I feel like I've been hit by a train. I woke up this morning covered in wine, free condoms, and a sign language dictionary.
Dude we got so high last night. I said "watch this" threw a goldfish cracker in the toilet, and laughed my ass off. We watched the dvd menu for 30 minutes too.
this is going to sound stupid but when I was drunk and thought I was a stripper where I did toss my pants?
I didn't know it was possible to make picking up dog shit look sexy.
She did the bend and snap...
Kinda wish I banged him. I need the exercise.
It was a legit night tell he threw a snowball in the bar, thats when I knew it was time to go to the next bar.
I wanna give a stern lecture to whoever invented pants cause they are hard right now
dude, you declined head because you wanted to tell her about how you put cinnamon in your weed. also, we're low on Chef Boyardee
It's supposed to be a shit show, it's an end of the world party.
I'm going to need a Jurassic park sized pooper scooper to deal with all this shit last night caused.

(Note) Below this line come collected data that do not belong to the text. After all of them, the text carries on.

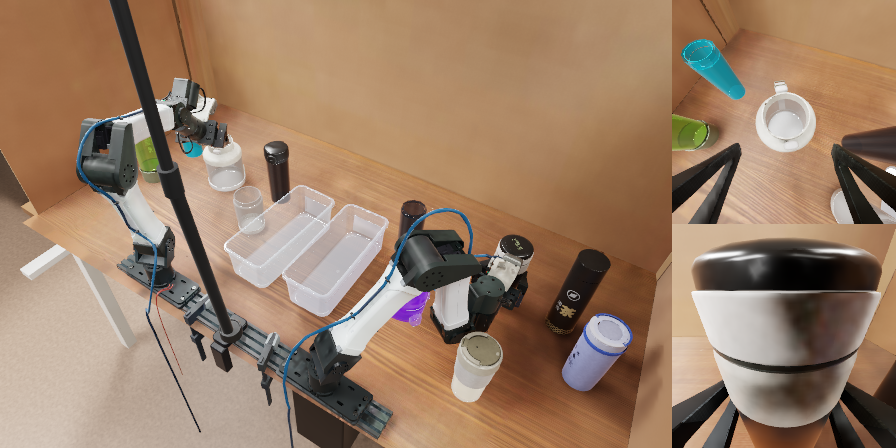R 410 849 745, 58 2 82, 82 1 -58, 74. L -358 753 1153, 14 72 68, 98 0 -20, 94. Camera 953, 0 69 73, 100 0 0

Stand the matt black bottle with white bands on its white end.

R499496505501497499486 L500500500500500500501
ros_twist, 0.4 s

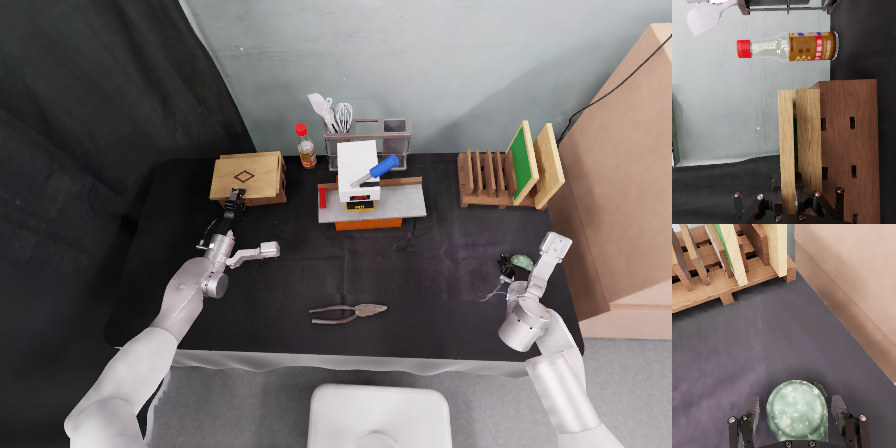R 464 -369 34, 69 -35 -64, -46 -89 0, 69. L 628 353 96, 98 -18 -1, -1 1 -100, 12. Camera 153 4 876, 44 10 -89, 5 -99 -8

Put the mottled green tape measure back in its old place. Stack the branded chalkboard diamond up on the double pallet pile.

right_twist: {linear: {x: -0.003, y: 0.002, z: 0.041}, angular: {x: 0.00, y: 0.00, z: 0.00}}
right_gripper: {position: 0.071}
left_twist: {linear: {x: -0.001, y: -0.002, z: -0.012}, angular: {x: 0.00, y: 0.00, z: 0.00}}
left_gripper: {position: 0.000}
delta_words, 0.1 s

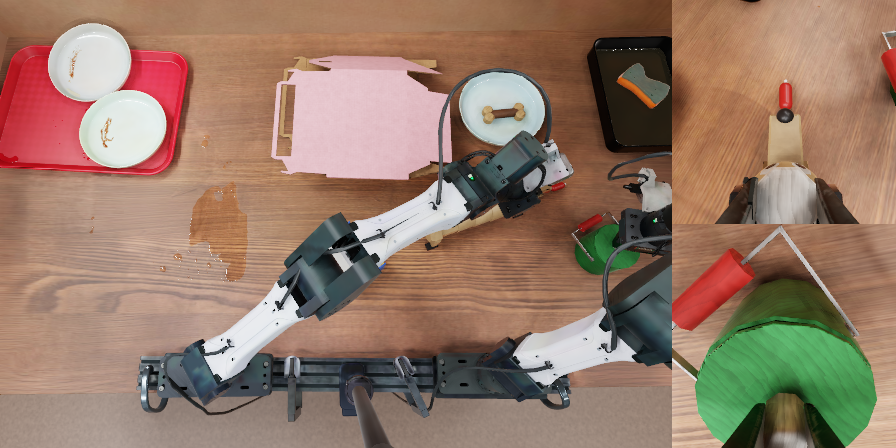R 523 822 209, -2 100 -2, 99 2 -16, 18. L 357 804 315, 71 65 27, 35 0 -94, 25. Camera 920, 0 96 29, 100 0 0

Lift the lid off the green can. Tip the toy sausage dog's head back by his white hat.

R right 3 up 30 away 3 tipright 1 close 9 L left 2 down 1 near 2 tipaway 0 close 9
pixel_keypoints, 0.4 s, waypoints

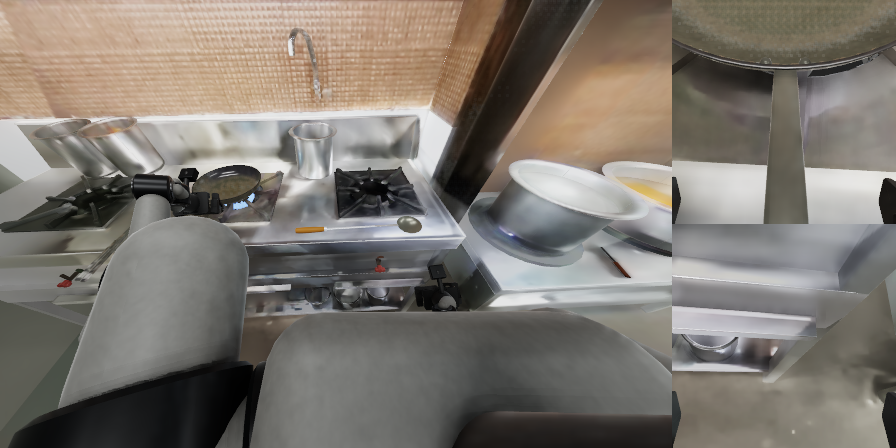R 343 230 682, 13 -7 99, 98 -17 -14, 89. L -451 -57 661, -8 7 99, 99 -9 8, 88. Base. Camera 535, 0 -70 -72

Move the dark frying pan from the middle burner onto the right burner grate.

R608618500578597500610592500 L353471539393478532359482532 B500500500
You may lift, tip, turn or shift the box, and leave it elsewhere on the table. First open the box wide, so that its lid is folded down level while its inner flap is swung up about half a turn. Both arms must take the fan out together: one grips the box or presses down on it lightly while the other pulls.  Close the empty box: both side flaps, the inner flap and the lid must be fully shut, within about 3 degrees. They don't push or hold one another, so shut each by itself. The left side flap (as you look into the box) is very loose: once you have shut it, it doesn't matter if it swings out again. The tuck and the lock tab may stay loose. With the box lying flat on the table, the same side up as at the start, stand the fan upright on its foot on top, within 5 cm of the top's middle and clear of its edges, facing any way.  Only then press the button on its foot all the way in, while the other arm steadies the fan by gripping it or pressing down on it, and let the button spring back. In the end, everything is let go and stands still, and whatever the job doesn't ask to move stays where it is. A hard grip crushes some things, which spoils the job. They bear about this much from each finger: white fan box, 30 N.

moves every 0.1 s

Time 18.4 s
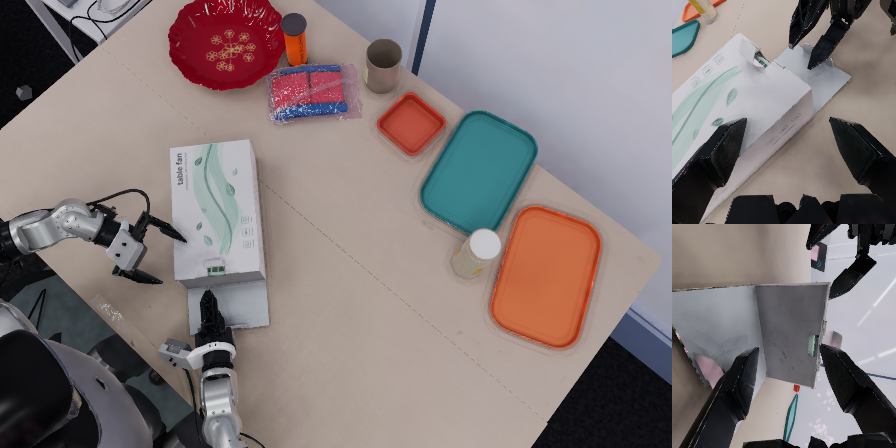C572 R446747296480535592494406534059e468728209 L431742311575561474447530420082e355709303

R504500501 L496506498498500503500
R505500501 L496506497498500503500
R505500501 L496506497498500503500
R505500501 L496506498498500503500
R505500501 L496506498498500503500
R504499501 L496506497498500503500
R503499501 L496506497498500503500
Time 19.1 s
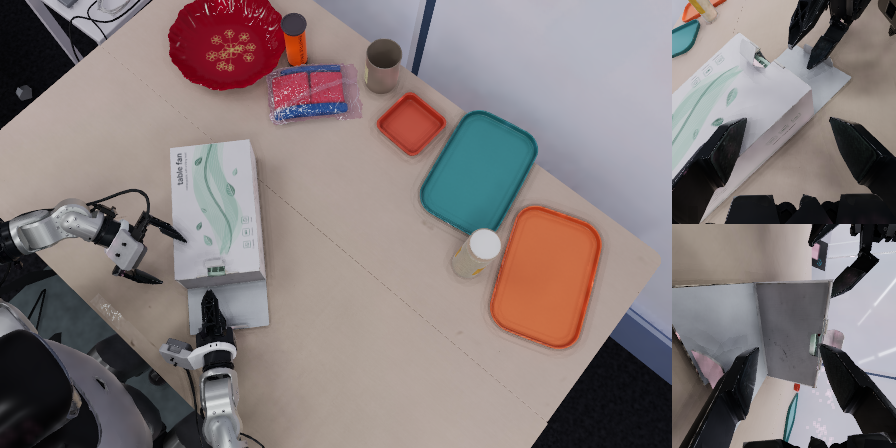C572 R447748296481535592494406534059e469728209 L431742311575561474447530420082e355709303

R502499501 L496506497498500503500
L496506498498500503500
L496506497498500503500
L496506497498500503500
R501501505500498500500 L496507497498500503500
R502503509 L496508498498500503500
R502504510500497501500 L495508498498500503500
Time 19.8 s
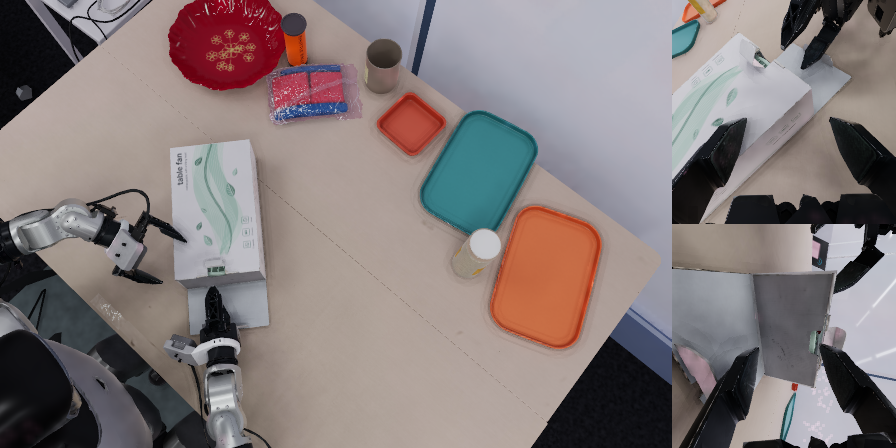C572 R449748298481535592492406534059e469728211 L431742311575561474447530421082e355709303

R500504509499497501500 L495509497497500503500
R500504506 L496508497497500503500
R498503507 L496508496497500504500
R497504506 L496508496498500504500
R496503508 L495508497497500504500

I feel like a sex bomb and I need to go explode on somebody
If you binge watch Bill Nye Saves the World without me you can consider yourself single
We only initially bonded over boobs and sarcasm
He tripped and fell all the way to the ground and then stood right back with out spilling a drop of his 3/4 full glass of rum and coke. It was like watching something from the matrix
He's a security blanket. A security blanket who FUCKS.